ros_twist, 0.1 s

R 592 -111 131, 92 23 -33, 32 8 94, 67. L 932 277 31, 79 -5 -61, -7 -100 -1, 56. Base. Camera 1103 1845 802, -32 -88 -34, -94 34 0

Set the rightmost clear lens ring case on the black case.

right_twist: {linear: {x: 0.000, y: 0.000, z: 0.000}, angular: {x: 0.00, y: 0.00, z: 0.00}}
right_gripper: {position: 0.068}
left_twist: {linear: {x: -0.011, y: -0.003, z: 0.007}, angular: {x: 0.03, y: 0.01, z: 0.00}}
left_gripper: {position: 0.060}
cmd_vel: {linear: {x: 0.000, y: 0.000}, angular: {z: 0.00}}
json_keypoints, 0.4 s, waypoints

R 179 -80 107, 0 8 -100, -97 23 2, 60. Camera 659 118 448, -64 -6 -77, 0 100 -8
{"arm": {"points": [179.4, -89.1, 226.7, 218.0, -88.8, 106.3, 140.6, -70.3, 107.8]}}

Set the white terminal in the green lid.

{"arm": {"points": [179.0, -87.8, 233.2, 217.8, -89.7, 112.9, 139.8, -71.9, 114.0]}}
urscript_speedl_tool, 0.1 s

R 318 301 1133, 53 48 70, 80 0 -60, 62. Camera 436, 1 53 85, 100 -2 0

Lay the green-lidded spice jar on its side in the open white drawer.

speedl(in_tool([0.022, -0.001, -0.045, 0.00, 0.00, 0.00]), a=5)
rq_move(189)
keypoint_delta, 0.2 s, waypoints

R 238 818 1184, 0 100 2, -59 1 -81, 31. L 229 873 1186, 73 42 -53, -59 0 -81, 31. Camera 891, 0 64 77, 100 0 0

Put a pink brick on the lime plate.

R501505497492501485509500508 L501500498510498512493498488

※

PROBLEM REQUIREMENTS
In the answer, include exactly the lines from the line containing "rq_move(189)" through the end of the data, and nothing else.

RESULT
rq_move(189)
keypoint_delta, 0.2 s, waypoints

R 238 818 1184, 0 100 2, -59 1 -81, 31. L 229 873 1186, 73 42 -53, -59 0 -81, 31. Camera 891, 0 64 77, 100 0 0

Put a pink brick on the lime plate.

R501505497492501485509500508 L501500498510498512493498488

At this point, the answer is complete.